£1.2m renovation of Hull heritage sites completed

12th Aug

Allenby Commercial has converted Danish Buildings and the adjoining Grade II listed Bayles House into 17 studios that are being snapped up by architects, film-makers, marketing professionals, tattooists, hair stylists and others who are a perfect fit with the original brief to create new space to generate more creativity.
The two remaining units – which could be amalgamated into one – are being seen as the icing on the cake, offering a business location in the heart of Hull’s cobbled Old Town, overlooking the river Hull and the Humber beyond, and complete with juliet balconies.
The renovation has been supported with £250,000 from the Government’s Local Growth Fund, secured by the Humber LEP as part of the Government’s commitment to the Northern Powerhouse and the investment has made all the difference.
Stephen Parnaby, chairman of the Humber LEP, said: “We’re thrilled to see work complete on this historic Hull building, which we were pleased to support through the Local Growth Fund. Not only has it supported the regeneration of an important building in the Old Town, it has also supported the creation of new office space and enabled start-ups and existing businesses to grow their operations in a city centre location.”
Simon Clarke, minister for regional growth and local government, said: “I am delighted that the redevelopment of Danish Buildings has now completed, creating new jobs for the people of Hull and providing a much-needed boost to the riverside while preserving the rich heritage of these historic buildings.
“The Government invested £250,000 into this important development and I am pleased to see that small businesses and new start-ups are already benefitting from being able to grow their businesses in Hull city centre.”
Charlie Allenby (pictured above), business development manager at Allenby Commercial, said: “The support of Humber LEP was a very significant factor in the whole project. It enabled us to carry out much more of the restoration work which has become a key feature of both buildings.”
Parts of the property date back to the 17th century. Bayles House was originally built as a house in the 18th century and underwent alterations later that century and in the mid-19th century. It was listed in 1952 and sits next to the Scale Lane Bridge and the Lion & Key pub, and opposite Ye Olde Black Boy.
Allenbys began the renovation after buying the buildings from Hull City Council in 2017 and set about peeling back carpets and layers of history, exposing and then refurbishing old stone floors, restoring the original wall panels to extend their lives by another hundred years, removing plasterboard to reveal the fireplaces that have been there since construction, one in each studio.
Charlie said: “It has been a very delicate project, starting with Danish Buildings because that isn’t listed and we were able to proceed more quickly and meet the early demand for what has become a prized location.

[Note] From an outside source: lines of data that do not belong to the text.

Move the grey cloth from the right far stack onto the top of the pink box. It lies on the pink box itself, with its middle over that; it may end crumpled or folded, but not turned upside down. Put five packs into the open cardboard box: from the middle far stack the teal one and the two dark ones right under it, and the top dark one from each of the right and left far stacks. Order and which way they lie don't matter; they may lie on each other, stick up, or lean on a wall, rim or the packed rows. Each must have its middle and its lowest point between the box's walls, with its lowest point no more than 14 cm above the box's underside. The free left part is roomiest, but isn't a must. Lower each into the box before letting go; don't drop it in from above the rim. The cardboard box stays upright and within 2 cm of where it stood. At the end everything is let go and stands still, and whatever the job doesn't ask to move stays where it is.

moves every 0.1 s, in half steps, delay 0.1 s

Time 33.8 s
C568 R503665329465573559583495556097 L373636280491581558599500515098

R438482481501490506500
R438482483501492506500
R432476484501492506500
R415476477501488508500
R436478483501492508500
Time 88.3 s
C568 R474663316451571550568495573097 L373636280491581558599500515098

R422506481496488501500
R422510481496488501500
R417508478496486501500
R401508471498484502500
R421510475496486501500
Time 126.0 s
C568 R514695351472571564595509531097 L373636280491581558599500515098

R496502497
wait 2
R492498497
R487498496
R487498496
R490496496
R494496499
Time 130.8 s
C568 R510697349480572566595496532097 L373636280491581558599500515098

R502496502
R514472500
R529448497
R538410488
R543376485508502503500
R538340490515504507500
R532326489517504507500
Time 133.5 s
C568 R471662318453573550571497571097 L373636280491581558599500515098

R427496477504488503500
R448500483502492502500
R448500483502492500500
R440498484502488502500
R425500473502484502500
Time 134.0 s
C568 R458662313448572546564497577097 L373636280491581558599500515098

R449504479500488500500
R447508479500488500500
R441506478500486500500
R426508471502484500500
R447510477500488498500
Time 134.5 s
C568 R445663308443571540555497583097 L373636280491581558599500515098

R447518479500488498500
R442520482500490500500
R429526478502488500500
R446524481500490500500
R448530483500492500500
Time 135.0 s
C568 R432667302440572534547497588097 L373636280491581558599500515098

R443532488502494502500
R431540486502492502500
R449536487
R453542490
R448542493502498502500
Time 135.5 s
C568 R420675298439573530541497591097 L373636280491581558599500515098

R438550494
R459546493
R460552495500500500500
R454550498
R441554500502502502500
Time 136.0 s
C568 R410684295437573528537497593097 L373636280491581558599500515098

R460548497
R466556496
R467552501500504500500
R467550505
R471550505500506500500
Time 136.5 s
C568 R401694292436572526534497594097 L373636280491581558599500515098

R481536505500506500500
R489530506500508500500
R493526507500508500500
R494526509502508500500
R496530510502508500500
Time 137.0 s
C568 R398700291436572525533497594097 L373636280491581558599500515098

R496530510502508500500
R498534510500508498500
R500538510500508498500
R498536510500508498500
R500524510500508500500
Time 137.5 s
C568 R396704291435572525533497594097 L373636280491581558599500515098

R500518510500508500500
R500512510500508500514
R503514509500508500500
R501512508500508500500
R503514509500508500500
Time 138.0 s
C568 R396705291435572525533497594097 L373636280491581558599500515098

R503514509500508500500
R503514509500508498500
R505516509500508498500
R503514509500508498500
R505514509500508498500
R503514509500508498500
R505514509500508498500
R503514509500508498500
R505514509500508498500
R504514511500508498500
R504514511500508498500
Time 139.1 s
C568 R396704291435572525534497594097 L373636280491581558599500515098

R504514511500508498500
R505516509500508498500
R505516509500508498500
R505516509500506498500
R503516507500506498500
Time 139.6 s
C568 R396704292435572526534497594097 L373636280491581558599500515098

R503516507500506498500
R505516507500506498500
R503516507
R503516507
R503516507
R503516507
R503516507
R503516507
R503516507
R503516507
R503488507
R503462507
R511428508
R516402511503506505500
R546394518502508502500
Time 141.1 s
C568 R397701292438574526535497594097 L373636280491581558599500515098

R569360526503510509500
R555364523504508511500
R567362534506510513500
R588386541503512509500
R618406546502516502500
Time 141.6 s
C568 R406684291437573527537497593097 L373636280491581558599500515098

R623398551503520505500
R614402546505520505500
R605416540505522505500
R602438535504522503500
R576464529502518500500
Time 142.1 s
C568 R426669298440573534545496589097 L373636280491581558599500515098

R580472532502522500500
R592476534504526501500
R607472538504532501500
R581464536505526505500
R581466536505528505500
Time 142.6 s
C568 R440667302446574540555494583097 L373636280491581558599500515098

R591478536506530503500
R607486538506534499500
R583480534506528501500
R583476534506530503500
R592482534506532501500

“We then moved on to Bayles House, which has delivered spectacular awards for the care and attention it has received. An old toilet block has been converted into an unrecognisable ‘summer house’ meeting room which the tenants love to use to impress their clients. We brought in a specialist to recreate coving which had been removed or damaged and we’ve used heritage paint products throughout.”
Modern working practices are catered for with cosy breakout areas that offer the opportunity to admire the architecture, plus a secure cycle store with shower suite.
Charlie said: “The idea was to entice creative and productive people out of their spare rooms at home and into Hull city centre, and where better than the Old Town and the cobbles of High Street to bring like-minded businesses under one roof?”
Emma Pearson-Kendall, managing director at Fred Marketing, said: “This is a fantastic new working space in an excellent location that we’re proud to call home. A move to these stunning new premises was perfectly timed to accommodate our growing team. It’s also a great way to showcase the city as our clients from further afield fall in love with the old town – it’s a very special place.”
Joe Sargieson of video production company JayJay Media said: “We see the Old Town and High Street in particular as the cultural industries quarter which people were talking about 15 years ago and which has now happened almost by stealth. We didn’t want to be on a business park, we want to feel part of the city and its heritage. This area has become a real creative hub and that’s what has drawn us in.”
With one flagship development completed, Allenby Commercial is turning its attention to its city centre office suites at Chariot House in Hull and to its Trade Yard developments in Beverley and Scunthorpe.
But other heritage projects are still taking shape in Hull city centre. The Victorian Paragon Arcade, built in 1891 by Sir Alfred Gelder, has recently welcomed six new tenants as demand rises among independent businesses eager to join a thriving retail community.
Monocle, which offers 60,000 square feet of space on five floors in the former Europa House, is awaiting planning permission for another innovative Allenbys conversion.
Charlie said: “We’re busy with some amazing projects which are all about creating jobs for people in the Hull area by providing practical and interesting space for businesses. We’re thrilled with the feedback about Danish Buildings and Bayles House and while we look after those we’re making good progress at the other sites.”